Crisis and change often rupture long-established boundaries between ‘above’ and ‘below’, and may in the process, forcibly, and explosively remove masks. The effect of that is likely to be traumatic, particularly if there has been no groundwork, and managing the resultant damage may be time-consuming and costly. By contrast, connecting ‘above’ and ‘below’ reveals a more comprehensive picture of all the forces at play in an organisation, enabling leaders to understand what drives things like trust, to discover the obstacles that erode it, and to develop the processes needed to strengthen it.

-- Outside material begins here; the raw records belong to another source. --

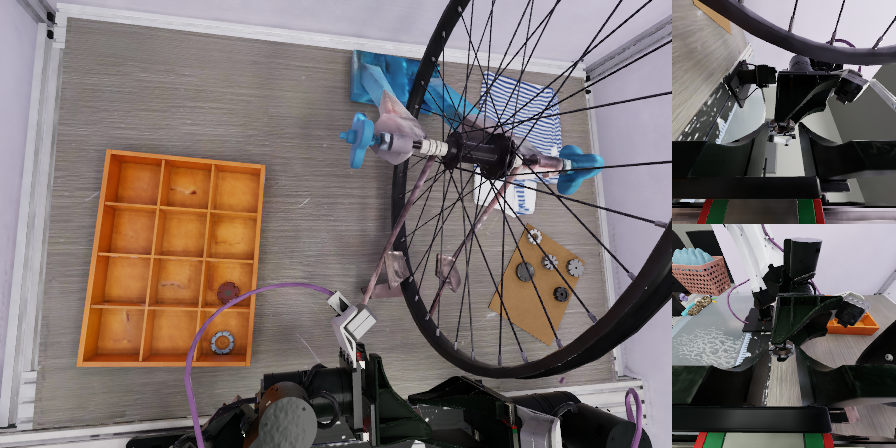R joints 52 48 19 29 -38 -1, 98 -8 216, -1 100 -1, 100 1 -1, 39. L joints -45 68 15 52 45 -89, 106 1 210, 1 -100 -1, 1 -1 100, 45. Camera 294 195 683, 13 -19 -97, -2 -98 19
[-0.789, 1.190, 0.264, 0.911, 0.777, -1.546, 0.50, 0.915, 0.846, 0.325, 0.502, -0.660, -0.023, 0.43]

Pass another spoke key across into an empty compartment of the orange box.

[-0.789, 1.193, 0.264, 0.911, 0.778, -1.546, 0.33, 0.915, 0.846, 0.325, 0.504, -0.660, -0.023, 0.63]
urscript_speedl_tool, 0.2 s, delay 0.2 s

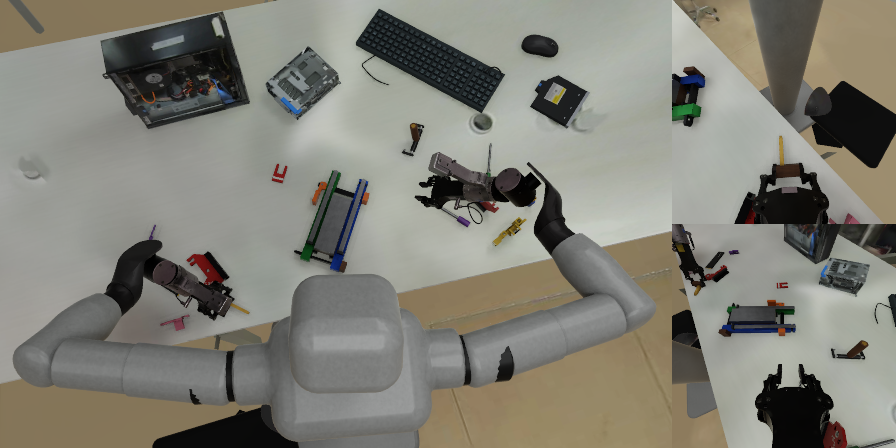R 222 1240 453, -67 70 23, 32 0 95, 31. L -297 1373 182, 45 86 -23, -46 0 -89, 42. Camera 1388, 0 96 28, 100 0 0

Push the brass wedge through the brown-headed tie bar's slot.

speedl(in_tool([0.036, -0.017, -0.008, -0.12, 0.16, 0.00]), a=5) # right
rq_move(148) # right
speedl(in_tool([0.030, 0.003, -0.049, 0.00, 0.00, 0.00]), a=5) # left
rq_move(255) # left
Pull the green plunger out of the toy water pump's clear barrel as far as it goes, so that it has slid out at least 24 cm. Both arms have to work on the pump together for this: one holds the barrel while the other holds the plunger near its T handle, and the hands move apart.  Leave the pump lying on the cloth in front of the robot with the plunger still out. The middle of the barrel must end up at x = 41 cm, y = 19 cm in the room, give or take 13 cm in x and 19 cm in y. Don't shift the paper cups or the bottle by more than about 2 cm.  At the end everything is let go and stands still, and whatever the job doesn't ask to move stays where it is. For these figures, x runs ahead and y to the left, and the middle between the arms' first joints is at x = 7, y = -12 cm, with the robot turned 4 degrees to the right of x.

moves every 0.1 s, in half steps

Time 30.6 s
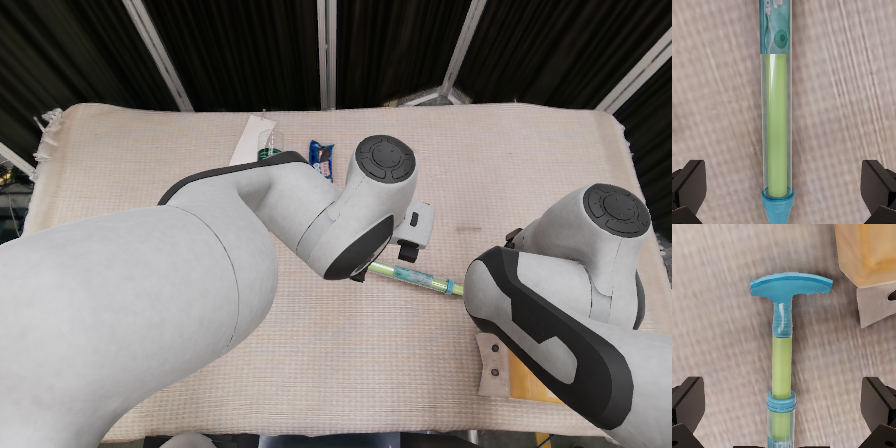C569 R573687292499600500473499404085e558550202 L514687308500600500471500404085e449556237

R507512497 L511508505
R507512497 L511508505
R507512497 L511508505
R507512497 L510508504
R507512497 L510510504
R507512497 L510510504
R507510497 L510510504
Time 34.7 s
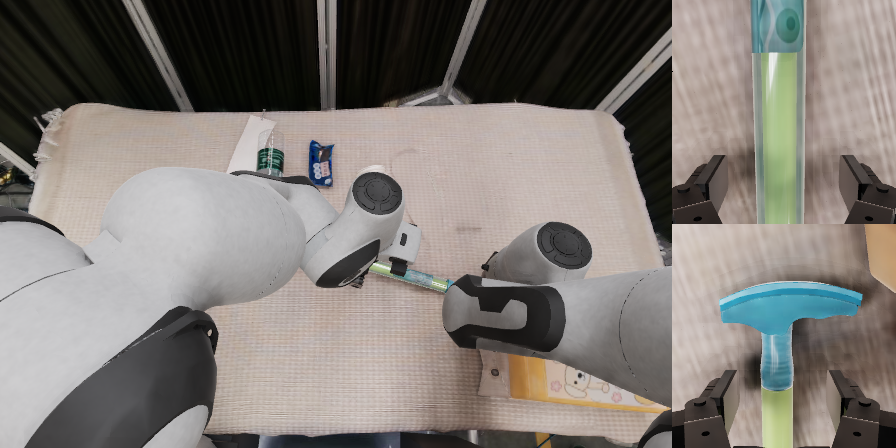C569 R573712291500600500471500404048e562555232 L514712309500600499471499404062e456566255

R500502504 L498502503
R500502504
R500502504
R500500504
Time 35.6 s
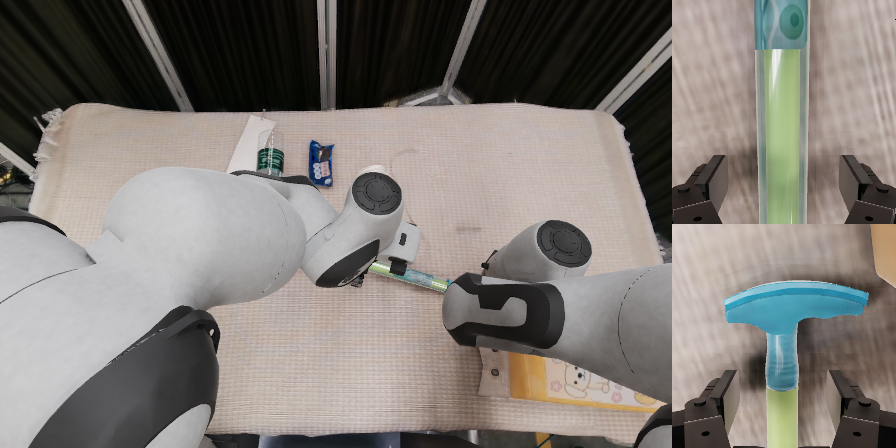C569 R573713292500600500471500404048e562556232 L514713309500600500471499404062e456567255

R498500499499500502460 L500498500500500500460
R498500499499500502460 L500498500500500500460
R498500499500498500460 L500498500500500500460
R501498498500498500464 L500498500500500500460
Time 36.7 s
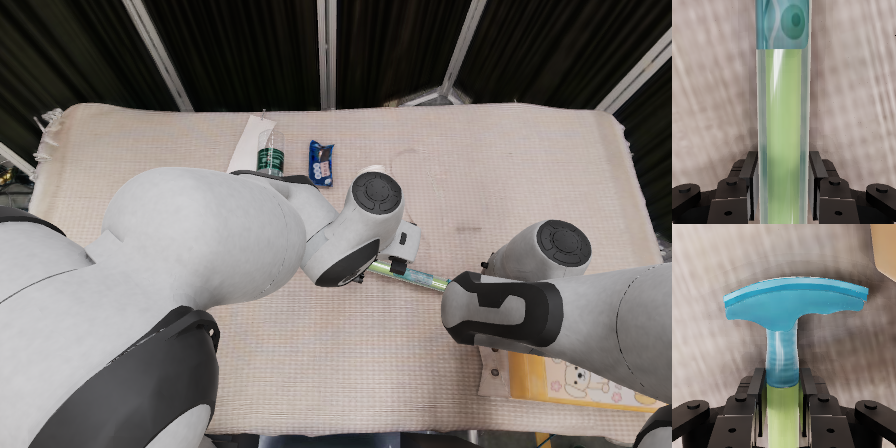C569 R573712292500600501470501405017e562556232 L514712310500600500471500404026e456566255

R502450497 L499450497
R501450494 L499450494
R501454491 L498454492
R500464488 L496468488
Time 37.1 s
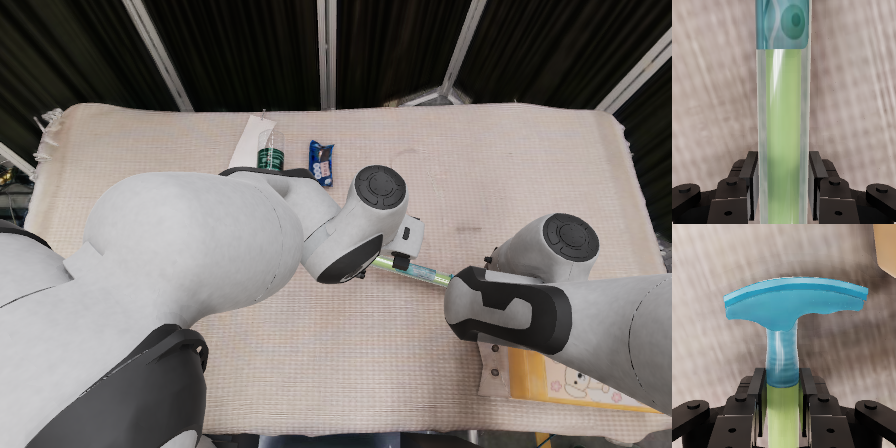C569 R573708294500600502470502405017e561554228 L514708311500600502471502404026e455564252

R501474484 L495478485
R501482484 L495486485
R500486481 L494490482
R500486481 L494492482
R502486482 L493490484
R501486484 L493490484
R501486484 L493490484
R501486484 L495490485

To engage with these ‘below surface’ forces productively, and to emerge with a focussed plan that enhances ‘above surface’ function requires time, well-structured space, and skilful facilitation. Organisations that structure in this kind of work not only engage more effectively with trust, but other key ‘below surface’ forces, such as identity, belonging and culture. While bringing together both ‘above’ and ‘below’ can sometimes be challenging, it can lead to tangible breakthroughs, and help build more effective, communicative, creative and healthier teams.
Dr Tom Cotton
Founder, Mind Environment,
5th December 2020
1McGilchrist, I (2009) The Master and his Emissary: The Divided Brain and the Making of the Western World. Yale University Press.